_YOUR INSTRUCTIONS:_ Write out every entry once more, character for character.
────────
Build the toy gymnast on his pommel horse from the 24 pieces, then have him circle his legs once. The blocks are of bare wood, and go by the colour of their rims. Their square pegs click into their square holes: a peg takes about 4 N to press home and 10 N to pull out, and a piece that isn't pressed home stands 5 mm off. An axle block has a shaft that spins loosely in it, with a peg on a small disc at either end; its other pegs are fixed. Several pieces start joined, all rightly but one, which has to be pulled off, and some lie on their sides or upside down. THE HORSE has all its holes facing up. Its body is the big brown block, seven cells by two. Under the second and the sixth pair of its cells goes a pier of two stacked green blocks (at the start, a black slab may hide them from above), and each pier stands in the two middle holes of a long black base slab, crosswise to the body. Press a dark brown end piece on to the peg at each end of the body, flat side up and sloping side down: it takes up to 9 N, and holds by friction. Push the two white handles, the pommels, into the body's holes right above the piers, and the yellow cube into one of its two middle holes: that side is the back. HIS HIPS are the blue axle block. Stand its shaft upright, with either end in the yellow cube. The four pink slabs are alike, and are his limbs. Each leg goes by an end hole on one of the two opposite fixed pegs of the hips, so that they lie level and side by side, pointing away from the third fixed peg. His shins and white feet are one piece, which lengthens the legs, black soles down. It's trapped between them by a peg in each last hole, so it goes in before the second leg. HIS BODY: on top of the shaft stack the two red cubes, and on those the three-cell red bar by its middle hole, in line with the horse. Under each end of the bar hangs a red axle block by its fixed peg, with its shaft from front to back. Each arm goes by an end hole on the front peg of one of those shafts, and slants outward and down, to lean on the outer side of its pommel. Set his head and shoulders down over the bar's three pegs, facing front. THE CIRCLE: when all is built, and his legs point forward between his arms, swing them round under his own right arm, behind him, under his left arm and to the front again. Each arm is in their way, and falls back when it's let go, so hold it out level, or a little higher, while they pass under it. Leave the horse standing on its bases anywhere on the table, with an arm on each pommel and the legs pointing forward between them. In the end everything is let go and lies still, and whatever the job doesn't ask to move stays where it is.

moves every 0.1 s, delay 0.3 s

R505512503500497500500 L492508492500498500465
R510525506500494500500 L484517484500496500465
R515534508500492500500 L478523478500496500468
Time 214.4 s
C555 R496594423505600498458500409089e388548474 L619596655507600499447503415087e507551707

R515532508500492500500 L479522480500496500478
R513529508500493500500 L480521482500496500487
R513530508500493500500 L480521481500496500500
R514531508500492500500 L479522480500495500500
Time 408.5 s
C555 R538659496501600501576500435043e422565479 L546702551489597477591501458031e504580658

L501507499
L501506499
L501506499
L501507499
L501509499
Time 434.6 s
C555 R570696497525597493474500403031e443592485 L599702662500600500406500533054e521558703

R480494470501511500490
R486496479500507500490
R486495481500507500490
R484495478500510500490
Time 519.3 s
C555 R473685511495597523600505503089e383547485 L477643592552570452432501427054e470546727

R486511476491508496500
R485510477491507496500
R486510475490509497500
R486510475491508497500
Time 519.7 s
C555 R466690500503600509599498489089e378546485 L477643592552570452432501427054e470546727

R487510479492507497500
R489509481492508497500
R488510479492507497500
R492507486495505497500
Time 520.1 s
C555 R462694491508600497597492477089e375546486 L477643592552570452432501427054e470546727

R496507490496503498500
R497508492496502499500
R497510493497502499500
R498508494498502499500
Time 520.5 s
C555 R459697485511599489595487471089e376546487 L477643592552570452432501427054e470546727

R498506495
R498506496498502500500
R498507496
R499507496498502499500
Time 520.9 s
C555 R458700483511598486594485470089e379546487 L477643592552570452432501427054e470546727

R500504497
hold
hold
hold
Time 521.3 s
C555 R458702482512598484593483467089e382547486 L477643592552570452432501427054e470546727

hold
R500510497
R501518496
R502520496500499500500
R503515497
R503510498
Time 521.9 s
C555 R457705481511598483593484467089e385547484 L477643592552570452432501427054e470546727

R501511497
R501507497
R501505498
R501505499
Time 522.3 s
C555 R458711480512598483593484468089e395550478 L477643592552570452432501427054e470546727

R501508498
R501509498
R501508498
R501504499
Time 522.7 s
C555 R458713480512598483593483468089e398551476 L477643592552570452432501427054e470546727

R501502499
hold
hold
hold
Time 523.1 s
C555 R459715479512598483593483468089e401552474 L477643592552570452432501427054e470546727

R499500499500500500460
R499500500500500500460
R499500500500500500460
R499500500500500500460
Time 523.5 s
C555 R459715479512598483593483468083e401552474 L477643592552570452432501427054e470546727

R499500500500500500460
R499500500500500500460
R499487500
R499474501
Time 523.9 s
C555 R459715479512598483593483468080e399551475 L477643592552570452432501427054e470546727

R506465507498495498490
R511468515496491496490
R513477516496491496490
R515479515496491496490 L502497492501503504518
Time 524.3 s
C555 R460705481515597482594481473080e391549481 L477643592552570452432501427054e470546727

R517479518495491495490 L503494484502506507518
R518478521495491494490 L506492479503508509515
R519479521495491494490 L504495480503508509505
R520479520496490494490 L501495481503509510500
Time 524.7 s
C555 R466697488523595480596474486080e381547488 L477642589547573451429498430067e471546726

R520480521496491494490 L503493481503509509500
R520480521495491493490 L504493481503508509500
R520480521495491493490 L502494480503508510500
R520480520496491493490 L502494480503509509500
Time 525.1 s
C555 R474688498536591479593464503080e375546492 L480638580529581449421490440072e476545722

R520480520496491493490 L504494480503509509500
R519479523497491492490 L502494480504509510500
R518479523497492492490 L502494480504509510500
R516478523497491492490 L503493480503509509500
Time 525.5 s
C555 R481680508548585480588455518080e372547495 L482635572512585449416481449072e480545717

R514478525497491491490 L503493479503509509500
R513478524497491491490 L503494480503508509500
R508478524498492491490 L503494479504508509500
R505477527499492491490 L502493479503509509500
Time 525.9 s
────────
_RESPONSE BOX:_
Build the toy gymnast on his pommel horse from the 24 pieces, then have him circle his legs once. The blocks are of bare wood, and go by the colour of their rims. Their square pegs click into their square holes: a peg takes about 4 N to press home and 10 N to pull out, and a piece that isn't pressed home stands 5 mm off. An axle block has a shaft that spins loosely in it, with a peg on a small disc at either end; its other pegs are fixed. Several pieces start joined, all rightly but one, which has to be pulled off, and some lie on their sides or upside down. THE HORSE has all its holes facing up. Its body is the big brown block, seven cells by two. Under the second and the sixth pair of its cells goes a pier of two stacked green blocks (at the start, a black slab may hide them from above), and each pier stands in the two middle holes of a long black base slab, crosswise to the body. Press a dark brown end piece on to the peg at each end of the body, flat side up and sloping side down: it takes up to 9 N, and holds by friction. Push the two white handles, the pommels, into the body's holes right above the piers, and the yellow cube into one of its two middle holes: that side is the back. HIS HIPS are the blue axle block. Stand its shaft upright, with either end in the yellow cube. The four pink slabs are alike, and are his limbs. Each leg goes by an end hole on one of the two opposite fixed pegs of the hips, so that they lie level and side by side, pointing away from the third fixed peg. His shins and white feet are one piece, which lengthens the legs, black soles down. It's trapped between them by a peg in each last hole, so it goes in before the second leg. HIS BODY: on top of the shaft stack the two red cubes, and on those the three-cell red bar by its middle hole, in line with the horse. Under each end of the bar hangs a red axle block by its fixed peg, with its shaft from front to back. Each arm goes by an end hole on the front peg of one of those shafts, and slants outward and down, to lean on the outer side of its pommel. Set his head and shoulders down over the bar's three pegs, facing front. THE CIRCLE: when all is built, and his legs point forward between his arms, swing them round under his own right arm, behind him, under his left arm and to the front again. Each arm is in their way, and falls back when it's let go, so hold it out level, or a little higher, while they pass under it. Leave the horse standing on its bases anywhere on the table, with an arm on each pommel and the legs pointing forward between them. In the end everything is let go and lies still, and whatever the job doesn't ask to move stays where it is.

moves every 0.1 s, delay 0.3 s

R505512503500497500500 L492508492500498500465
R510525506500494500500 L484517484500496500465
R515534508500492500500 L478523478500496500468
Time 214.4 s
C555 R496594423505600498458500409089e388548474 L619596655507600499447503415087e507551707

R515532508500492500500 L479522480500496500478
R513529508500493500500 L480521482500496500487
R513530508500493500500 L480521481500496500500
R514531508500492500500 L479522480500495500500
Time 408.5 s
C555 R538659496501600501576500435043e422565479 L546702551489597477591501458031e504580658

L501507499
L501506499
L501506499
L501507499
L501509499
Time 434.6 s
C555 R570696497525597493474500403031e443592485 L599702662500600500406500533054e521558703

R480494470501511500490
R486496479500507500490
R486495481500507500490
R484495478500510500490
Time 519.3 s
C555 R473685511495597523600505503089e383547485 L477643592552570452432501427054e470546727

R486511476491508496500
R485510477491507496500
R486510475490509497500
R486510475491508497500
Time 519.7 s
C555 R466690500503600509599498489089e378546485 L477643592552570452432501427054e470546727

R487510479492507497500
R489509481492508497500
R488510479492507497500
R492507486495505497500
Time 520.1 s
C555 R462694491508600497597492477089e375546486 L477643592552570452432501427054e470546727

R496507490496503498500
R497508492496502499500
R497510493497502499500
R498508494498502499500
Time 520.5 s
C555 R459697485511599489595487471089e376546487 L477643592552570452432501427054e470546727

R498506495
R498506496498502500500
R498507496
R499507496498502499500
Time 520.9 s
C555 R458700483511598486594485470089e379546487 L477643592552570452432501427054e470546727

R500504497
hold
hold
hold
Time 521.3 s
C555 R458702482512598484593483467089e382547486 L477643592552570452432501427054e470546727

hold
R500510497
R501518496
R502520496500499500500
R503515497
R503510498
Time 521.9 s
C555 R457705481511598483593484467089e385547484 L477643592552570452432501427054e470546727

R501511497
R501507497
R501505498
R501505499
Time 522.3 s
C555 R458711480512598483593484468089e395550478 L477643592552570452432501427054e470546727

R501508498
R501509498
R501508498
R501504499
Time 522.7 s
C555 R458713480512598483593483468089e398551476 L477643592552570452432501427054e470546727

R501502499
hold
hold
hold
Time 523.1 s
C555 R459715479512598483593483468089e401552474 L477643592552570452432501427054e470546727

R499500499500500500460
R499500500500500500460
R499500500500500500460
R499500500500500500460
Time 523.5 s
C555 R459715479512598483593483468083e401552474 L477643592552570452432501427054e470546727

R499500500500500500460
R499500500500500500460
R499487500
R499474501
Time 523.9 s
C555 R459715479512598483593483468080e399551475 L477643592552570452432501427054e470546727

R506465507498495498490
R511468515496491496490
R513477516496491496490
R515479515496491496490 L502497492501503504518
Time 524.3 s
C555 R460705481515597482594481473080e391549481 L477643592552570452432501427054e470546727

R517479518495491495490 L503494484502506507518
R518478521495491494490 L506492479503508509515
R519479521495491494490 L504495480503508509505
R520479520496490494490 L501495481503509510500
Time 524.7 s
C555 R466697488523595480596474486080e381547488 L477642589547573451429498430067e471546726

R520480521496491494490 L503493481503509509500
R520480521495491493490 L504493481503508509500
R520480521495491493490 L502494480503508510500
R520480520496491493490 L502494480503509509500
Time 525.1 s
C555 R474688498536591479593464503080e375546492 L480638580529581449421490440072e476545722

R520480520496491493490 L504494480503509509500
R519479523497491492490 L502494480504509510500
R518479523497492492490 L502494480504509510500
R516478523497491492490 L503493480503509509500
Time 525.5 s
C555 R481680508548585480588455518080e372547495 L482635572512585449416481449072e480545717

R514478525497491491490 L503493479503509509500
R513478524497491491490 L503494480503508509500
R508478524498492491490 L503494479504508509500
R505477527499492491490 L502493479503509509500
Time 525.9 s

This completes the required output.